The cultivation in vitro of the malaria parasite, long and unsuccessfully attempted, was at last (1911) effected by Bass, whose results have been fully confirmed. His method is, briefly, as follows: 10 c.c. of aseptically drawn blood from the median basilic vein of an untreated malaria patient are immediately transferred to a large test-tube containing 1/10 c.c. of a 50-per-cent. solution of Merck's dextrose, The tube is fitted with a cap through which runs a glass rod, and with this the blood is gently defibrinated. The mixture is distributed into culture tubes so as to form columns of about 2 in., and then incubated at 40° C. After a time it settles into three layers—an upper (1/2 in.) of serum, an intermediate (1/15 to 1/20 in.) of red and white corpuscles, and a bottom of red corpuscles. It is only in the red corpuscles of the very thin intermediate layer that the parasites grow and multiply. They are absent from the serous or top layer, and they die in the bottom layer. By drawing off with a fine pipette a little of the middle layer the progress of the culture can be watched and subcultures started. To succeed with the latter, however, the leucocytes have to be removed by centrifugation. Strict asepsis and the avoidance of airbubbles in drawing off and defibrinating the blood are indispensable. The sexual cycle has not been cultivated.
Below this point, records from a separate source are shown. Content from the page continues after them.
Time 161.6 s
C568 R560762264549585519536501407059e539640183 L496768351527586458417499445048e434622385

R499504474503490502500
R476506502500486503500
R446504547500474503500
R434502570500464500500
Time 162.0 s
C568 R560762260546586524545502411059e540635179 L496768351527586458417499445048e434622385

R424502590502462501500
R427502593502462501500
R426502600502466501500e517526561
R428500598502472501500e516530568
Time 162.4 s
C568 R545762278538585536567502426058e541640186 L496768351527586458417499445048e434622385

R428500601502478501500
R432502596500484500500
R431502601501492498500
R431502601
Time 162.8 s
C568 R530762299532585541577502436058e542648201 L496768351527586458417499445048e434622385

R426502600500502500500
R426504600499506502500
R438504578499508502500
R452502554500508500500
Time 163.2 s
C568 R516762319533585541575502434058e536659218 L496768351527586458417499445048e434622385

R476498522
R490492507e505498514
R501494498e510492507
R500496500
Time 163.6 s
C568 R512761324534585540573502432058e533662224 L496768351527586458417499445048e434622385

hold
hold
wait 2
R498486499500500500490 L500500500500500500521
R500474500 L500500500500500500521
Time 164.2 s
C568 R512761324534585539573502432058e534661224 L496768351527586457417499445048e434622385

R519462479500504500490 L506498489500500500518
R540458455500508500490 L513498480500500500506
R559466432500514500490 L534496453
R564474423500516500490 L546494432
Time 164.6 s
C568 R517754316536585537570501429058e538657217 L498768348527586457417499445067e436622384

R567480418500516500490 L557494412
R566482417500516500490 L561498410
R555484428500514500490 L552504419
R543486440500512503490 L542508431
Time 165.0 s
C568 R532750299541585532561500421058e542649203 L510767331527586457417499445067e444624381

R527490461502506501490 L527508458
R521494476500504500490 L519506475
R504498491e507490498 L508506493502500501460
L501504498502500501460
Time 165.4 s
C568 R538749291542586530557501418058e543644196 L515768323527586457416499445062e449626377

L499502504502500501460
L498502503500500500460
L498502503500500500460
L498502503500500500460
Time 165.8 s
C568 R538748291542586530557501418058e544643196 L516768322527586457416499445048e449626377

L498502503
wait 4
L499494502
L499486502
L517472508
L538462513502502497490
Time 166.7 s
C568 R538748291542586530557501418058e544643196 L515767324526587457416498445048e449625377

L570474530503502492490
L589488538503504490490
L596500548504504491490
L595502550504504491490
Important results are likely to accrue from Bass's discovery, particularly in the determination of species of parasite, in their morphology, in diagnosis, in the action of quinine, and also in settling disputed points in regard to the latency of malarial infections.

  1. Bleu borrel is methylene blue and silver oxide. It is prepared as follows: In a 150-c.c. glass measure several crystals of nitrate of silver are placed, and the measure is then filled with a concentrated solution of soda. The black precipitate of silver oxide is washed several times in distilled water, then a saturated solution of methylene blue (Höchst) is poured into the oxide and left in contact for fifteen days.
  2. When it is not intended to preserve the slides a cover-glass may be dispensed with, and the immersion lens used with only the cedar oil between it and the film. For purposes of diagnosis this suffices, and much time and material are saved. Indeed, stained films retain their colour longest if balsam and cover-glass are not applied.